The charge was rape; the accuser – a woman he had never met.
After his arrest, he was kept incommunicado for four days. While being kicked and bitten, he alleged, Walden caved in to Chicago police officers’ demands that he apologize to the woman. He did and she promptly identified him as “the one.”
Walden spent the next 13 years in jail until he was pardoned by Gov. George Ryan based on his innocence. He was awarded $120,000 in damages, a trifle compared to the years he has lost.
“The truth came out,” he said.
But Walden is just one of 54 cases in Illinois, where faulty eyewitness accounts have punished the wrong person.
A report released by the Center on Wrongful Convictions at Northwestern University’s School of Law found that erroneous eyewitness identification had cost these men a total of 601 years in prison and millions of dollars in damage payments for taxpayers.
Bowman and Walden, along with other legal advocates, hosted a press conference in February to announce the release of the study. Advocates pointed out flaws in the eyewitness identification lineup process.
Locke Bowman, the legal director for the MacArthur Justice Center, says the procedure for eyewitness identification -which uses the traditional, simultaneous lineup of suspects – systematically lead to a biased identification.
“What usually happens is a simultaneous lineup [that is administered] by a detective who knows who the suspect is. He may inadvertently suggest to the witness to look closer at suspect No. 3,” said Bowman, who’s also an attorney with the Washington, D.C.-based National Association of Criminal Defense Lawyers.
Rob Warden, executive director of the Center on Wrongful Convictions echoed that observation.

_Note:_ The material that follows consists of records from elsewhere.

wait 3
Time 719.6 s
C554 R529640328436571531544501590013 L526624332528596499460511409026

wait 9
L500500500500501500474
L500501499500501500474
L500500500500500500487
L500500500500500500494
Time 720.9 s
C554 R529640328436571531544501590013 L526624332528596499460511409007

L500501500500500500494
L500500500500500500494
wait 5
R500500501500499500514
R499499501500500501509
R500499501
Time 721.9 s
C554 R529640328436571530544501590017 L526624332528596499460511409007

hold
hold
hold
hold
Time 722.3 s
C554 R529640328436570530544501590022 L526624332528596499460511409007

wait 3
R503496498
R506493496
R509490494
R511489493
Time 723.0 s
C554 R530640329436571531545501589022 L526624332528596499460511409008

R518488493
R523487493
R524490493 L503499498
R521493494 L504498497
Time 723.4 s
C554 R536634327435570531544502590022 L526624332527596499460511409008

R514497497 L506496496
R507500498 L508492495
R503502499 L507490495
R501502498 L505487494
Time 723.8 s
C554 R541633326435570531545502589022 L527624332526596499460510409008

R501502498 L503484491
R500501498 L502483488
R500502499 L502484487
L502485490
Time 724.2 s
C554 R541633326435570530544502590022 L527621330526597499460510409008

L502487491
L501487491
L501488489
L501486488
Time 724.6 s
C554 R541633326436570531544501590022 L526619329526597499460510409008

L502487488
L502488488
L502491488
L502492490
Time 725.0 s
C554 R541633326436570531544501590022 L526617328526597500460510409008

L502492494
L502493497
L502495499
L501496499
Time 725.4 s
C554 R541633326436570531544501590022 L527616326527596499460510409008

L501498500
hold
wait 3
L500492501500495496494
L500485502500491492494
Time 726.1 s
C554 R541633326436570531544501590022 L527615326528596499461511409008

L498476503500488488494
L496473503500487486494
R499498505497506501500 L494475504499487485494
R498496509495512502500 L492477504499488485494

In a line-up, “The witness has a tendency to compare who looks most like the perpetrator,” he said.
Warden pointed to a host of national studies offering improvements to the process. One recommendation is a sequential double-blind method to eyewitness identification, where suspects are presented one by one, and the administrating detective does not know who the suspect is.
“When you present [suspects] sequentially, the witness must judge on each one without comparison,” Warden said.
The Illinois State Police, however, has released a report in March of 2006, concluding just the opposite. The report, based on data provided by the Chicago, Evanston and Joliet Police departments, concluded that, “The sequential, double-blind method cannot be regarded as superior to the simultaneous method.”
Legal advocates lambaste the report, calling it “flawed.”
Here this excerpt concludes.